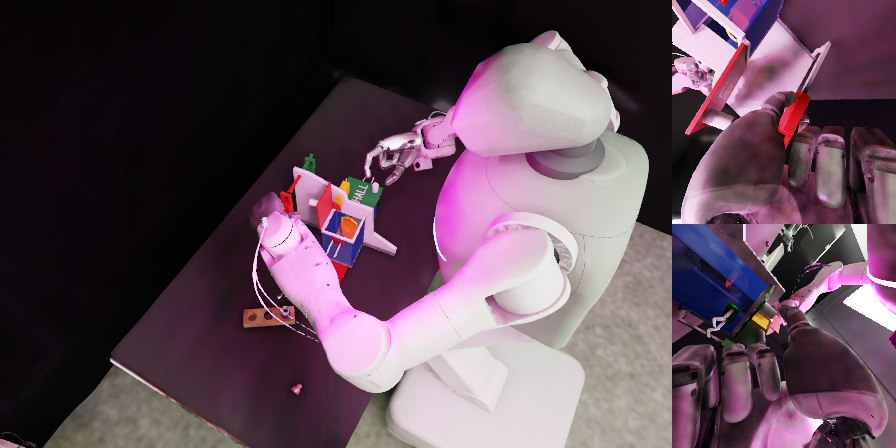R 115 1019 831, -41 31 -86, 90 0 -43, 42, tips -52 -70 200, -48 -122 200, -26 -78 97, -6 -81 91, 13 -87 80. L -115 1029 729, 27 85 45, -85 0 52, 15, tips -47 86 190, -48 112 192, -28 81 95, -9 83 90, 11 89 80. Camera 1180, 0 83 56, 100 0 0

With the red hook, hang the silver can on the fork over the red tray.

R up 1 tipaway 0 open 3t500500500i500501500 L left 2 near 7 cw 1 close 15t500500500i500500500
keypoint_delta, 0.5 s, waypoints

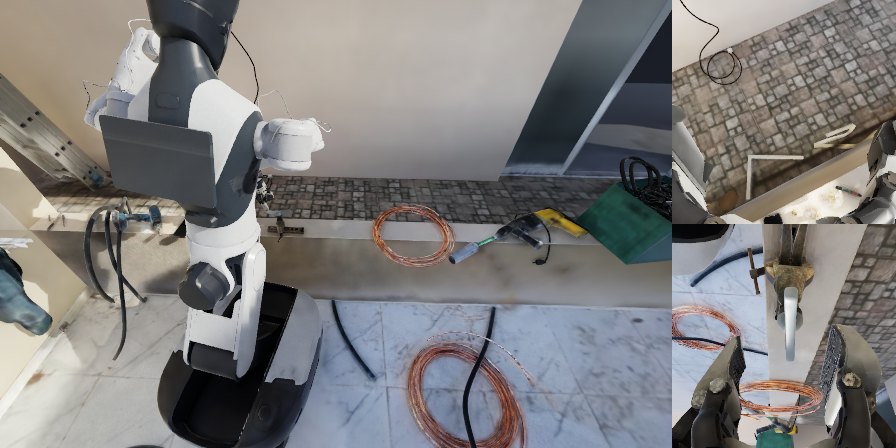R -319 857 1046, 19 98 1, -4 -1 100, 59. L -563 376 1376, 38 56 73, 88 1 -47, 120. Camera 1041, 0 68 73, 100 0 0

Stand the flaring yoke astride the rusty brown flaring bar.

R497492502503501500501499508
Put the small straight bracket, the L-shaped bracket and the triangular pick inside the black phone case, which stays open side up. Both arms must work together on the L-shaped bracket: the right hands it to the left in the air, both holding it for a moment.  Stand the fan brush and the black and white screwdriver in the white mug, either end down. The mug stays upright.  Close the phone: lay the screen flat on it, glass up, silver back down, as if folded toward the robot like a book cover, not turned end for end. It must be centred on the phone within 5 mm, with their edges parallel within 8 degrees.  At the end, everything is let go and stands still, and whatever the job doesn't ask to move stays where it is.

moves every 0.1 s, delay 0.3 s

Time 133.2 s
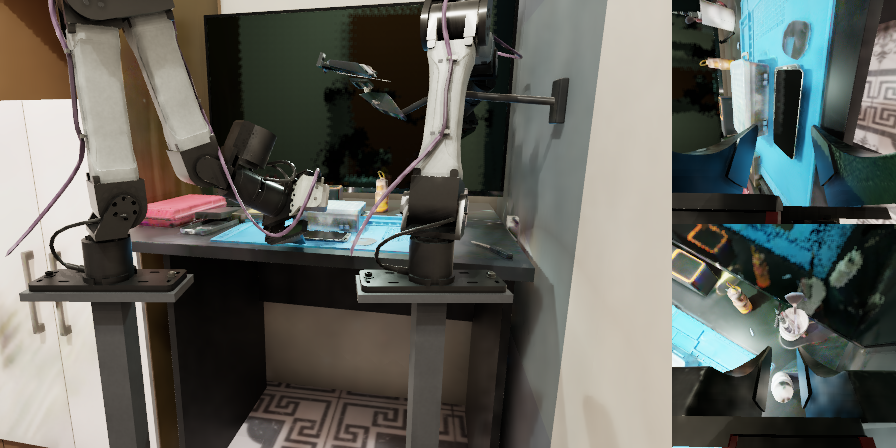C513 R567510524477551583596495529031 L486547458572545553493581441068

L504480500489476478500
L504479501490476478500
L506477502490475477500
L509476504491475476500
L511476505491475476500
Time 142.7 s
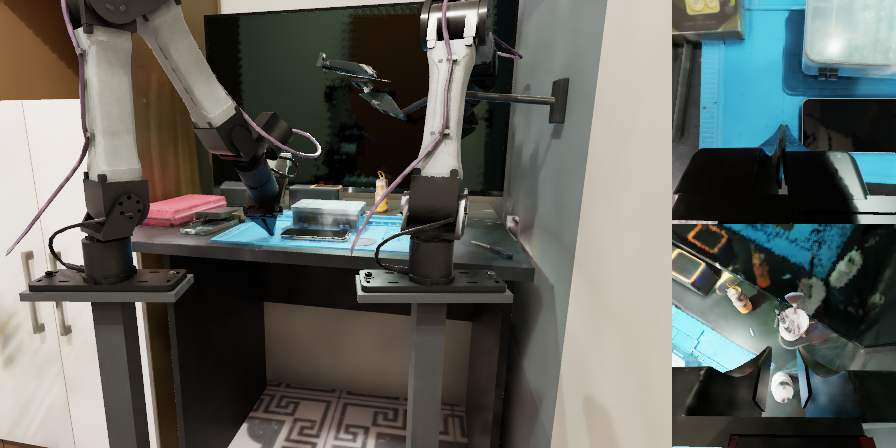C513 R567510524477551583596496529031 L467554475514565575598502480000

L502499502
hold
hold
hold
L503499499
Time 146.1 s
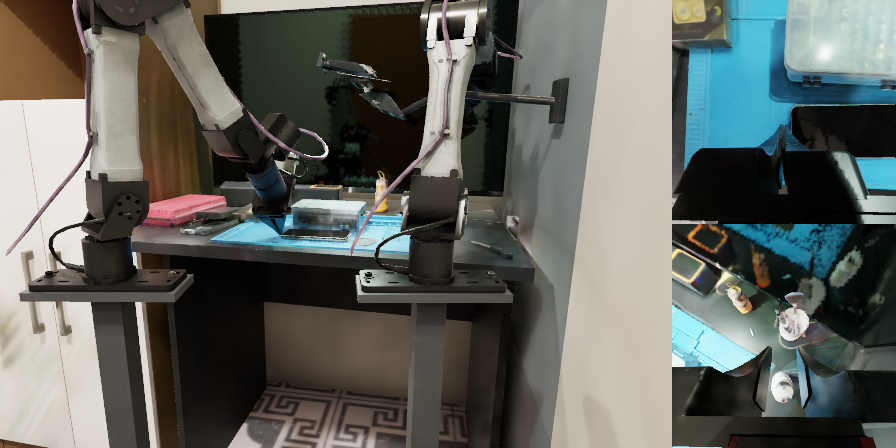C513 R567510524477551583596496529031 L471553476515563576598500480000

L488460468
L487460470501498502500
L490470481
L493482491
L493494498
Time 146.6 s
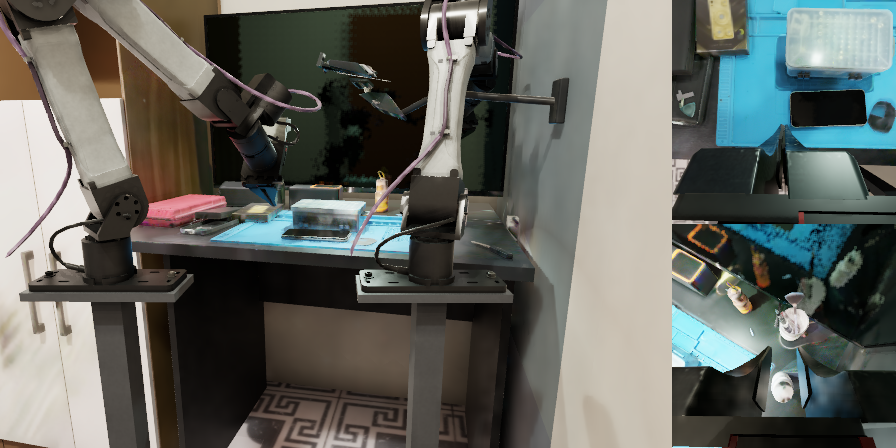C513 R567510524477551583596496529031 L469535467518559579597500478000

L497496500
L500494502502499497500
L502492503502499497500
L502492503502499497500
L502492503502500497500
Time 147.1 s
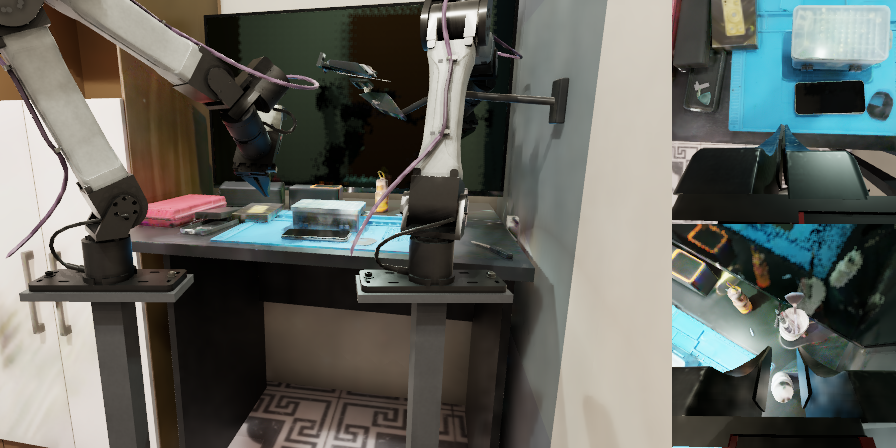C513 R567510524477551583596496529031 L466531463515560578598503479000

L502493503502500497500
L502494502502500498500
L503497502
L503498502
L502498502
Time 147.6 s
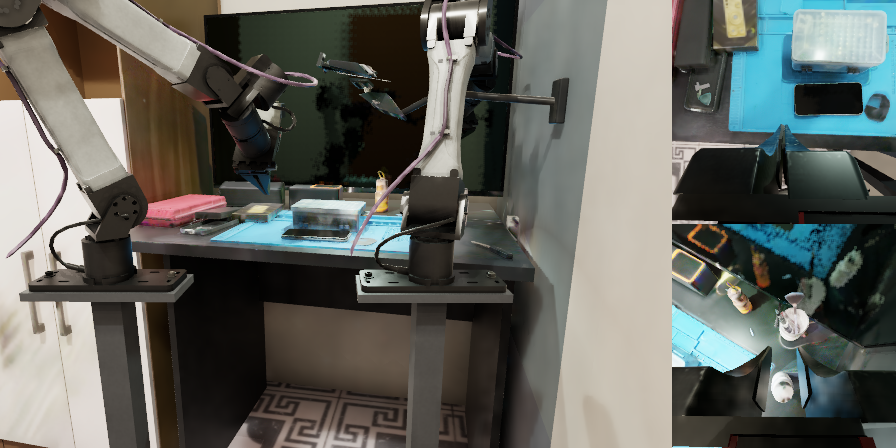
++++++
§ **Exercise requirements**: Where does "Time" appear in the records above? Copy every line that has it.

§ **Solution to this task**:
Time 133.2 s
Time 142.7 s
Time 146.1 s
Time 146.6 s
Time 147.1 s
Time 147.6 s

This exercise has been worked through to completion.